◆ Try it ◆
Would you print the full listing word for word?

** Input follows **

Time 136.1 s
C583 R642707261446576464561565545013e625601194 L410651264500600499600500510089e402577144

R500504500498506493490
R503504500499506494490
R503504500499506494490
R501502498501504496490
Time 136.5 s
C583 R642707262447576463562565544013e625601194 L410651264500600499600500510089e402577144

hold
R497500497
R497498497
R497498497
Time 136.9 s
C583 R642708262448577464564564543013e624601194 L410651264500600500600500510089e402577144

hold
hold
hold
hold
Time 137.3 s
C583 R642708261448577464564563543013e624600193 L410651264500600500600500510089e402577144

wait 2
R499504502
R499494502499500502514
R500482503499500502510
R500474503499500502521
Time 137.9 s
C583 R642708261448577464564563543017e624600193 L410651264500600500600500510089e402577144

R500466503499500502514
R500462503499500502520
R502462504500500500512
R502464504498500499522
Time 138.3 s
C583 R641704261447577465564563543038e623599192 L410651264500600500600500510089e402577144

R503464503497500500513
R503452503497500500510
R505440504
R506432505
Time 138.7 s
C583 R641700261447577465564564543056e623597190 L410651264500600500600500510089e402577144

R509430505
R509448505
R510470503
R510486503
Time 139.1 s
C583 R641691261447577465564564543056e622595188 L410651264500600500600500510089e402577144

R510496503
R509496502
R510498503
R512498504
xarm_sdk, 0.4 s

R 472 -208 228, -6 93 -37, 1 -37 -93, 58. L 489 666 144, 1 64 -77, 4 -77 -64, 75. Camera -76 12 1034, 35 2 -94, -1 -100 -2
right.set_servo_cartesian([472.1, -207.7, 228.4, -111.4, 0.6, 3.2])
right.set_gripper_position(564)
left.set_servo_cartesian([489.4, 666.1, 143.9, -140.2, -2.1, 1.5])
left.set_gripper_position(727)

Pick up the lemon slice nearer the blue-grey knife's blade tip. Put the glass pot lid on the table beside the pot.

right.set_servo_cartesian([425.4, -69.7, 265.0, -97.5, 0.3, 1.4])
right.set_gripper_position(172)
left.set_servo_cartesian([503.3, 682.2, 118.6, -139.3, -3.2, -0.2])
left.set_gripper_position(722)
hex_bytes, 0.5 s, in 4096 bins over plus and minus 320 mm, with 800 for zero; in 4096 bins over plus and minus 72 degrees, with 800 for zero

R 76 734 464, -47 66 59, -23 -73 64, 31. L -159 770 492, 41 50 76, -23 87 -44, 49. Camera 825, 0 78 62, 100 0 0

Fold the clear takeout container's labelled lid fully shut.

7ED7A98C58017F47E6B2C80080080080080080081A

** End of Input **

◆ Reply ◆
Time 136.1 s
C583 R642707261446576464561565545013e625601194 L410651264500600499600500510089e402577144

R500504500498506493490
R503504500499506494490
R503504500499506494490
R501502498501504496490
Time 136.5 s
C583 R642707262447576463562565544013e625601194 L410651264500600499600500510089e402577144

hold
R497500497
R497498497
R497498497
Time 136.9 s
C583 R642708262448577464564564543013e624601194 L410651264500600500600500510089e402577144

hold
hold
hold
hold
Time 137.3 s
C583 R642708261448577464564563543013e624600193 L410651264500600500600500510089e402577144

wait 2
R499504502
R499494502499500502514
R500482503499500502510
R500474503499500502521
Time 137.9 s
C583 R642708261448577464564563543017e624600193 L410651264500600500600500510089e402577144

R500466503499500502514
R500462503499500502520
R502462504500500500512
R502464504498500499522
Time 138.3 s
C583 R641704261447577465564563543038e623599192 L410651264500600500600500510089e402577144

R503464503497500500513
R503452503497500500510
R505440504
R506432505
Time 138.7 s
C583 R641700261447577465564564543056e623597190 L410651264500600500600500510089e402577144

R509430505
R509448505
R510470503
R510486503
Time 139.1 s
C583 R641691261447577465564564543056e622595188 L410651264500600500600500510089e402577144

R510496503
R509496502
R510498503
R512498504
xarm_sdk, 0.4 s

R 472 -208 228, -6 93 -37, 1 -37 -93, 58. L 489 666 144, 1 64 -77, 4 -77 -64, 75. Camera -76 12 1034, 35 2 -94, -1 -100 -2
right.set_servo_cartesian([472.1, -207.7, 228.4, -111.4, 0.6, 3.2])
right.set_gripper_position(564)
left.set_servo_cartesian([489.4, 666.1, 143.9, -140.2, -2.1, 1.5])
left.set_gripper_position(727)

Pick up the lemon slice nearer the blue-grey knife's blade tip. Put the glass pot lid on the table beside the pot.

right.set_servo_cartesian([425.4, -69.7, 265.0, -97.5, 0.3, 1.4])
right.set_gripper_position(172)
left.set_servo_cartesian([503.3, 682.2, 118.6, -139.3, -3.2, -0.2])
left.set_gripper_position(722)
hex_bytes, 0.5 s, in 4096 bins over plus and minus 320 mm, with 800 for zero; in 4096 bins over plus and minus 72 degrees, with 800 for zero

R 76 734 464, -47 66 59, -23 -73 64, 31. L -159 770 492, 41 50 76, -23 87 -44, 49. Camera 825, 0 78 62, 100 0 0

Fold the clear takeout container's labelled lid fully shut.

7ED7A98C58017F47E6B2C80080080080080080081A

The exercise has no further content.